One of the articles I read included information about the OTO (a
well-documented cult) and their rituals and beliefs. I was very interested
because one of my first connections to ritual abuse was the OTO because of my
father's military background. Anyway, I was reading about the OTO and it
explained how they worshipped spirits called elementals and an entity called
Babalon (BABAlon) which is a perversion of BABYlon or Baby. I totally freaked
out when I read this but then I just shook my head. That is my system's way.
My system takes the yuck and turns it inside out. So this is my trigger
warning. I do not know when I'm using programming phrases. I was programmed
my whole life and my objective is to share my healing...which means you will
most likely be exposed to some programming that may trigger you. What you
need to know is that it is not intentional. I prefer to embrace triggers as
clues to parts of me that are not yet healed. So if you suddenly feel
triggered, I'd like to suggest that you write down whatever it was that
bothered you. If I'm overwhelming you, then please be safe and do whatever
you need to do to get grounded even if that means leaving.

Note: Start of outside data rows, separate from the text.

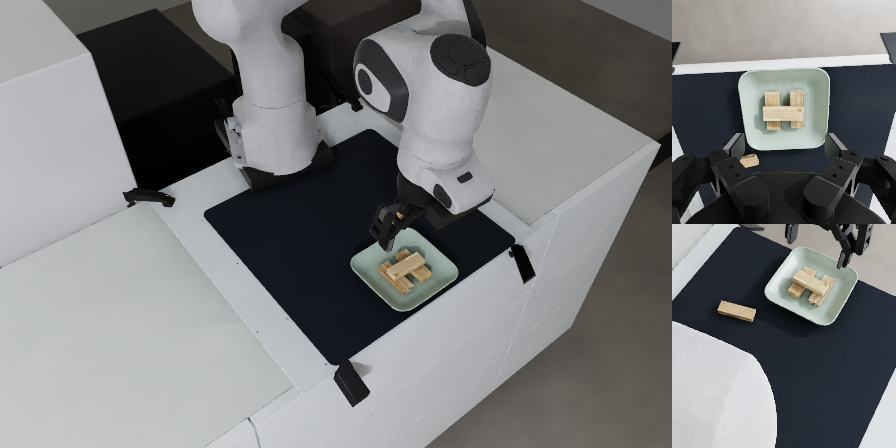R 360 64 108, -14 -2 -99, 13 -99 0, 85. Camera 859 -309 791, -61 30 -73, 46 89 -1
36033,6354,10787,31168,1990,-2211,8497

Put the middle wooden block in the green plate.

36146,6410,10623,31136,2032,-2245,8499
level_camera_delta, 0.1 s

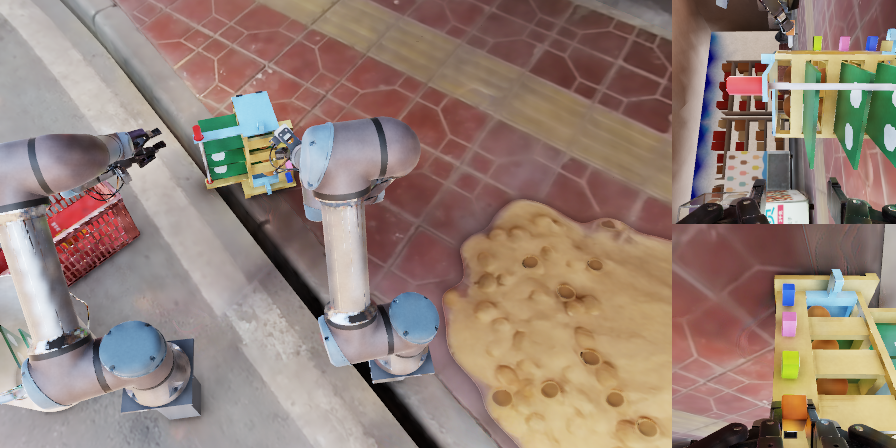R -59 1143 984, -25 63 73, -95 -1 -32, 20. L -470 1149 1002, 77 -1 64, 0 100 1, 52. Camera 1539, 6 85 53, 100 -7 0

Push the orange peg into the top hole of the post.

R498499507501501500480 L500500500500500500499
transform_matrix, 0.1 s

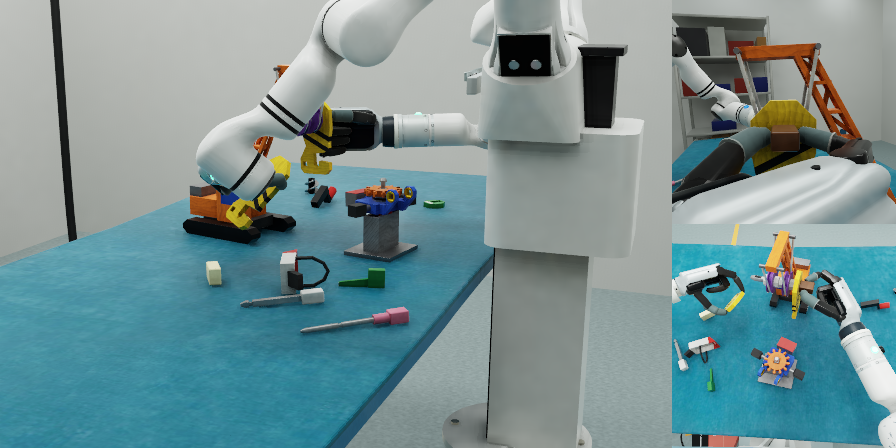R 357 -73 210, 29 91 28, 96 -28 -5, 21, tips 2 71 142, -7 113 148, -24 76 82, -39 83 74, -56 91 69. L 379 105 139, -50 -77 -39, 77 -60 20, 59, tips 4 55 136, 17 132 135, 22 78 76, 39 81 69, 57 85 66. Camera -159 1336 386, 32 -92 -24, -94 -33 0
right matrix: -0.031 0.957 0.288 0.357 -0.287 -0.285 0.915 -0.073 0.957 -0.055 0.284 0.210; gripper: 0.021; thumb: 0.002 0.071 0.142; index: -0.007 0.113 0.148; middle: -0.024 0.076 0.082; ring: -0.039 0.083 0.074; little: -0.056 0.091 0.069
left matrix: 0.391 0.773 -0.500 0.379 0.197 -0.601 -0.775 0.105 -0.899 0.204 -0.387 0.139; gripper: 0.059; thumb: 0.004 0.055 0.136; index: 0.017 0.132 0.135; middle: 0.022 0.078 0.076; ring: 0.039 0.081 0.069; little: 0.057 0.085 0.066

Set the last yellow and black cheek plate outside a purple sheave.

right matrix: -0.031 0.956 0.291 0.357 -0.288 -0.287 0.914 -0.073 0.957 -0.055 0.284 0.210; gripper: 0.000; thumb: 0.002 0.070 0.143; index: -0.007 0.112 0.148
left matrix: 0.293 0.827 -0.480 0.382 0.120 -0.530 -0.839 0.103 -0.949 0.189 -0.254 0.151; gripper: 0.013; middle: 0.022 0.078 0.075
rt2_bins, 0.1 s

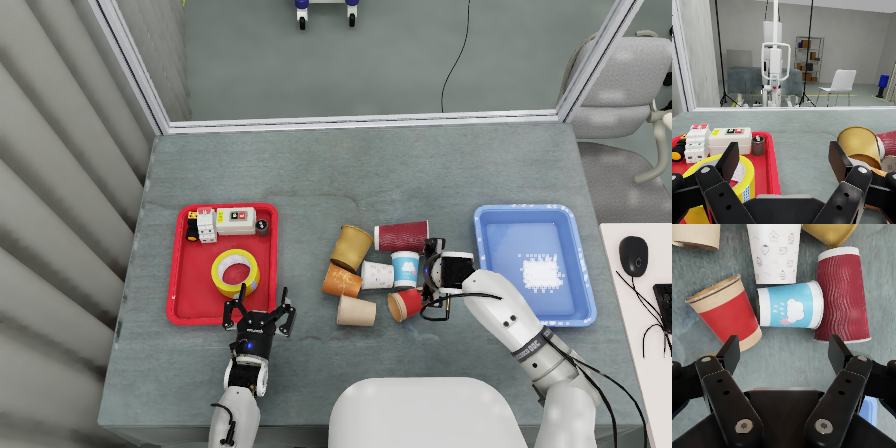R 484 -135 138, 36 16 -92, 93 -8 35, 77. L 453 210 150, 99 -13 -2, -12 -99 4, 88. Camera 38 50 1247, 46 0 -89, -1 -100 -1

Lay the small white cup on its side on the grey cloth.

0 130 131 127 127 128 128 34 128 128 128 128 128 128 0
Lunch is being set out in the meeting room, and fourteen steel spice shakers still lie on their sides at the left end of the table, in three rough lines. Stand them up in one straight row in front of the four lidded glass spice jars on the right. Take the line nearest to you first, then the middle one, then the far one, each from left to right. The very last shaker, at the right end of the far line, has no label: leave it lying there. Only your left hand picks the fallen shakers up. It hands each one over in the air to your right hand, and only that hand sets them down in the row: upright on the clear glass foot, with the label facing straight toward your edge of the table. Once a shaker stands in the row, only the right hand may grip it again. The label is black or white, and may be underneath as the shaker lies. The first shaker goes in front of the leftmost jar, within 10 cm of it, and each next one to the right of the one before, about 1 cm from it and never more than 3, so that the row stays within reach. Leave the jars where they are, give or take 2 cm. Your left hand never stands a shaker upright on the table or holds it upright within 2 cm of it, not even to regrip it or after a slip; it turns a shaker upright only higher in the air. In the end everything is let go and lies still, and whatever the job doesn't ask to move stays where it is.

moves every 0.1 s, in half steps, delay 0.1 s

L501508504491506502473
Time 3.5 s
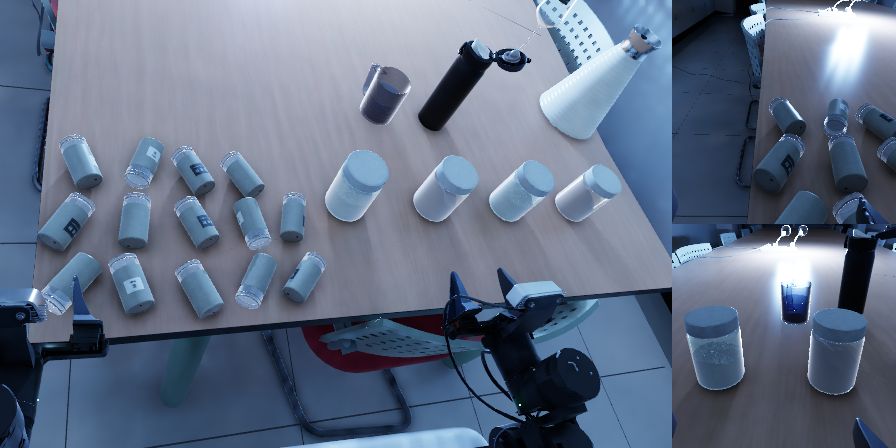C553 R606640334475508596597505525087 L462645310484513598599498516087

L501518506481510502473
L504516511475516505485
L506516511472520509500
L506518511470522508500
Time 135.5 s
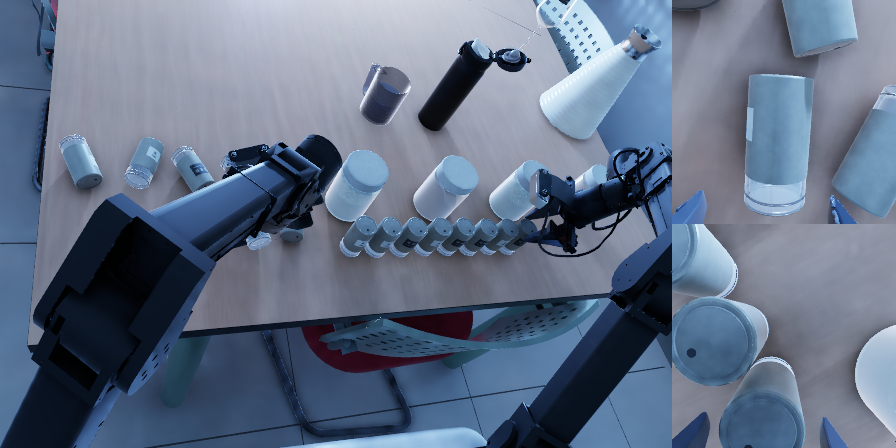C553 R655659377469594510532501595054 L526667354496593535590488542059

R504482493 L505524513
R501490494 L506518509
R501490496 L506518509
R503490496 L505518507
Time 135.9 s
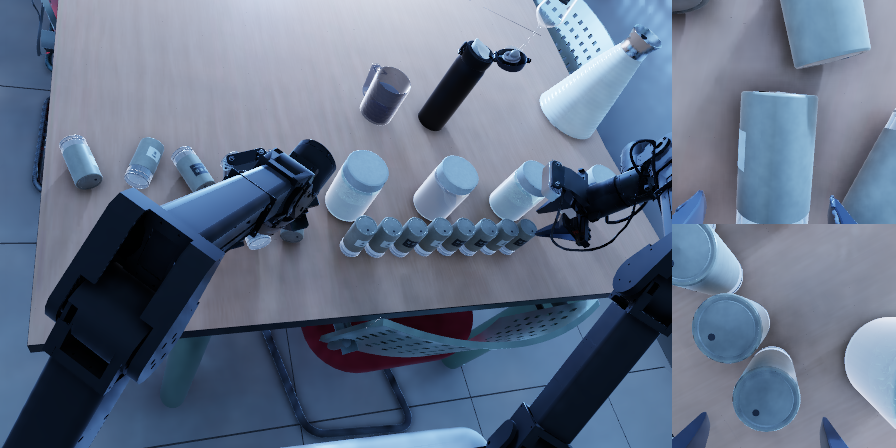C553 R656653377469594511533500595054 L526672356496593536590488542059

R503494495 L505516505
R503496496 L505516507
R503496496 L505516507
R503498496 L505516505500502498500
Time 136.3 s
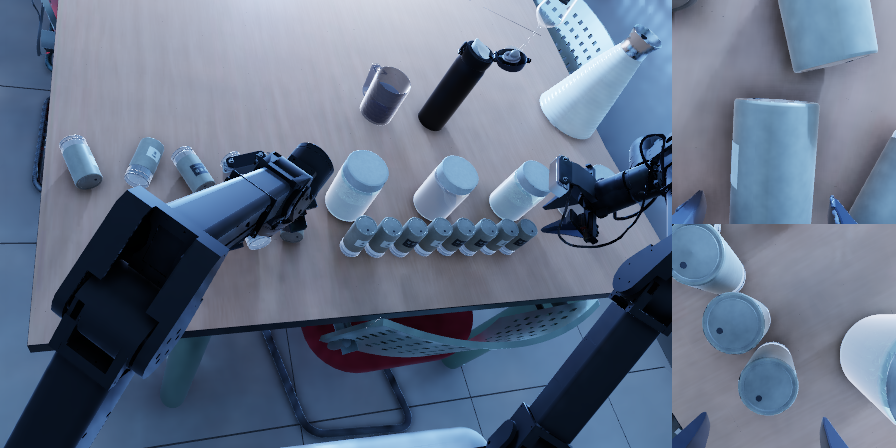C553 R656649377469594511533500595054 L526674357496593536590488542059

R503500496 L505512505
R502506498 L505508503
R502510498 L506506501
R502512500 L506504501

Some of you know this already but for the new people I'm going to repeat it.
My healing actually began before I ever had my first memory. It came in the
form of what I thought was a fictional novel I wrote in 1996. I completed the
novel in October 1996. My first memory surfaced a year later in September
1997. It didn't take long for me to realize the book was really quite spooky.
There were things happening in my life that paralleled what my fictional
character did in the book. It got to be sort of a joke that my life was
somehow in the book. And even when I was writing it, once I had created a
character named Spencer, it was his voice I heard in my head. He had a really
neat British accent and I loved hearing him talk. I thought it was just my
creativity hearing my character's voice citing his dialog. Eventually I was
hearing Spencer dictate the story to me and I was just writing it down. I
often said he wrote the book. I came to love his character. He was a
pseudo-father figure to main character of Mags who was, I thought, loosely
based on my conscious life of struggling with emotions and especially trying
to have a successful relationship.

The point of this is that I've since realized that all the answers to my
subconscious life are in my novel. Some are overt; some are covert. But they
reveal themselves to me when Spencer decides it's time. Also, by the time I
figured out I was multiple, I was very relieved to learn that Spencer was my
main protector and was taking care of me. So my system established trust and
cooperation before I even knew about being a multiple. Most healing guides
and therapy exercises suggest keeping a journal of your thoughts and dreams.
That's all well and good for what is going on consciously, but what I
discovered by writing fiction was that the brain digs into the subconscious
for every single word and detail. Many of my clues are in the descriptions
and the names of places, the names of the characters, and even the adjectives
surrounding each person and location. I guess what I want to say is that if I
had looked at this logically, I would have discounted that voice in my head
telling me to take the story in one direction when I was inclined to take it
in another. So that book is now an encrypted record of my past that is slowly
unraveling as I get my memories.

You don't have to be a writer and you don't have to write a novel. But you
can try writing stories about anything. You can do an exercise like write
about your dream house or what might be the scariest place you could think
of. In my case, what I thought I was describing as very cozy safe places were
locations of abuse to which I had no conscious connection. So just let it
come out of you and don't question it. And don't worry if it doesn't have any
meaning at the time you write it. The object is to get the process going of
allowing this unspoken communication to get out of your head.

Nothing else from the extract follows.